Recent changes to the Food and Drug Administration Modernization Act of 1997 have facilitated the review and approval of novel devices. The process of classification of the de novo mechanism is one such change.
As such, device manufacturers should understand what a de novo classification is, the circumstances under which its use is appropriate, and scenarios under which device manufacturers can obtain a de novo classification.
What Is a De Novo Classification?
As part of the Food and Drug Administration Modernization Act of 1997, the de novo classification pathway functions as an alternative means of classifying low- to moderate-risk devices. Traditionally, these devices were automatically classified as class III devices after the Food and Drug Administration determined that they are not substantially equivalent during review of a 510(k) application.
However, according to a 2012 amendment of section 513(f)2 of the Federal Food, Drug, and Cosmetic Act, device manufacturers can apply for a de novo classification for a low- to moderate-risk device without submitting a 510(k).
For What Devices Is a De Novo Classification Appropriate?
The Food and Drug Administration considers the de novo classification to be appropriate for devices that have not been classified under section 513(a)(1) of the Federal Food, Drug, and Cosmetic Act. These devices do not fit into any particular class, have no equivalent device that is currently marketed, or have not been determined to be substantially equivalent as the result of a 510(k) application.

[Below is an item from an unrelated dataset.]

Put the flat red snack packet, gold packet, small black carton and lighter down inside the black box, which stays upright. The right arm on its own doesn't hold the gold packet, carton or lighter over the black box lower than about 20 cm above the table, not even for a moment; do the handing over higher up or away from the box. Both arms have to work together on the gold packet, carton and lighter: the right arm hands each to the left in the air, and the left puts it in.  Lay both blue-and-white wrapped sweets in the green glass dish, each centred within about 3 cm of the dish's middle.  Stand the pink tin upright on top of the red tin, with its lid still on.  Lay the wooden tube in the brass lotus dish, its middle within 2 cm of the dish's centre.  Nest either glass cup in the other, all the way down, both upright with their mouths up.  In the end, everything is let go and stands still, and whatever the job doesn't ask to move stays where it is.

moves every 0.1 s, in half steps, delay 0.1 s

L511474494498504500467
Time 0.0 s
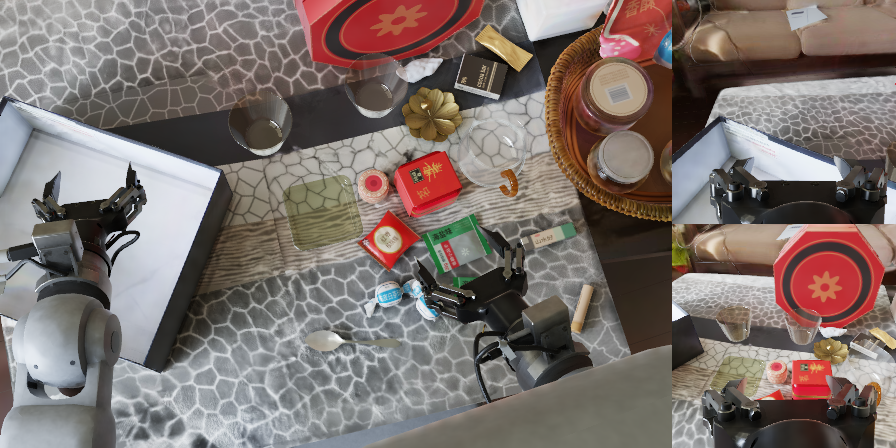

In addition, the device has to be low-to moderate-risk and meet all the requirements for classification as a class I or II device. The device manufacturer should also be able to explain all the risks and benefits, how the risks can be decreased, and how efficacy can be ensured through appropriate checks and balances.
Scenarios Under Which a Device Manufacturer Can Obtain a De Novo Classification
There are two scenarios under which a device manufacturer can obtain a de novo classification. In both cases, the company must ask the Food and Drug Administration to evaluate whether the device is a class I or II device on the basis of its risks.
Under the first scenario, the device manufacturer submits a pre-submission to the Food and Drug Administration. The Food and Drug Administration then provides feedback on whether the de novo process is appropriate. If the de novo mechanism is appropriate, the Food and Drug Administration provides information on the documentation necessary to submit a de novo application.
Approval of a device via this scenario depends on whether the device manufacturer has conducted an effective search for an equivalent currently-marketed device, determined the risks and identified mechanisms to decrease such risks, and collected enough data for the Food and Drug Administration to determine its safety and efficacy.
Under the second scenario, a company can obtain a de novo classification by requesting it within thirty days after the Food and Drug Administration has determined that the device is not substantially equivalent. If there is no substantially equivalent device upon which to make a determination, the sponsor can ask the Food and Drug Administration to determine whether the mechanism is appropriate without submitting a 510(k) application.
For novel devices that would be considered low- to moderate-risk, and for which no substantially equivalent device is available, the de novo classification may be a viable option for companies who wish to market their devices without submitting a 510(k) application.